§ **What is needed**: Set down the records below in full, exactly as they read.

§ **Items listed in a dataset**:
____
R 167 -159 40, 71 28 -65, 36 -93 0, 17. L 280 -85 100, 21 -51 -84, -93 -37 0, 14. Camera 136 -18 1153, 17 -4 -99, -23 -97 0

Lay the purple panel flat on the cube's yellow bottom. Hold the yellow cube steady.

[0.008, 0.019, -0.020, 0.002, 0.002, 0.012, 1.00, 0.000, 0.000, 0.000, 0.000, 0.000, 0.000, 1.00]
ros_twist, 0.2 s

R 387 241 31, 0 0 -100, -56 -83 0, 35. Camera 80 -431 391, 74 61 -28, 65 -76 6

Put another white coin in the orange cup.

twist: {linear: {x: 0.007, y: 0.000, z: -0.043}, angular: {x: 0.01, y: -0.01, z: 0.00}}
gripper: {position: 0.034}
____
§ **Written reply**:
R 167 -159 40, 71 28 -65, 36 -93 0, 17. L 280 -85 100, 21 -51 -84, -93 -37 0, 14. Camera 136 -18 1153, 17 -4 -99, -23 -97 0

Lay the purple panel flat on the cube's yellow bottom. Hold the yellow cube steady.

[0.008, 0.019, -0.020, 0.002, 0.002, 0.012, 1.00, 0.000, 0.000, 0.000, 0.000, 0.000, 0.000, 1.00]
ros_twist, 0.2 s

R 387 241 31, 0 0 -100, -56 -83 0, 35. Camera 80 -431 391, 74 61 -28, 65 -76 6

Put another white coin in the orange cup.

twist: {linear: {x: 0.007, y: 0.000, z: -0.043}, angular: {x: 0.01, y: -0.01, z: 0.00}}
gripper: {position: 0.034}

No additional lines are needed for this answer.